Neither I nor my husband were really capable of seeing what she needed from us without the insights of the Kiersey book.
My other kids were easier, although I got some good help for them, too. My oldest daughter is an INFJ, and naturally *good*. We used to get into some terrible, terrible fights before I read the section on her type, and found that they HATE being reminded to be good, because they were going to do it anyway, it's in their nature. I learned to explain my rules to her in the form of, "Well, I need to set this rule so I'll feel like a good parent" rather than how the rule was to make her be *good*. She wasl already like that, and didn't need reminding.
My son is an INTJ, and the main thing I learned about his type is that his geekiness isn't something to fight against. It's OK that he's not interested in sports at all, and that he's about to enter his last year of high school and has never, ever mentioned interest in a girl yet. INTJs are late bloomers, romance-wise. We let him do his thing, computer-wise, and he helps us with the farm chores without complaint and is really a very *good* kid. Without the MBTI knowledge, we would have worried that he wasn't getting enough socialization growing up, and thought that it was unhealthy for him not to want to play team sports. As it is, he's developing nicely, with no emotional problems that we can see. But then my husband and I are geeks, too!
Finding and reading about my husband's type was also an interesting relevation. He's an ISTP, a hands-on mechanically oriented type, and his motivations for projects is completely different than mine. When I do physical work, it's all goal oriented to me. I am doing the work because of the benefit to me and my family that I will get when done. He literally does physical work because he enjoys it!
This was an important relevation to me, because he used to get so wrapped up in doing a home improvement project that he kept working until his muscles went into spasm and he'd be incapacitated for the rest of the day. After I showed him his type, he started learning to pace himself better, and stop before exhaustion went too far.

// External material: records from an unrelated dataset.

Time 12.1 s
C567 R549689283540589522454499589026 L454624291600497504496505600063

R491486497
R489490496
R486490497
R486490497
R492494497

Now I understand that when we plan some kind of work for the weekend, it's not just that we are doing it because it needs to be done- but because he NEEDS something to do.
When he came down with Lyme disease two years ago, it was particularly devastating to his psyche, because he couldn't lose himself in the rhythem of physical work in his free time. I would have been very confused at his frustration with his weakness and illness if I hadn't known what what motivates him.... and keep in mind, we'd been married 17 years before I learned of MBTI and all that. Learning what makes him tick has been extremely helpful in interpreting what's really behind his behaviour under stress, and helps me help him cope with it.
MBTI info has really, really helped me in dealing with my family, and has helped me understand myself better, too.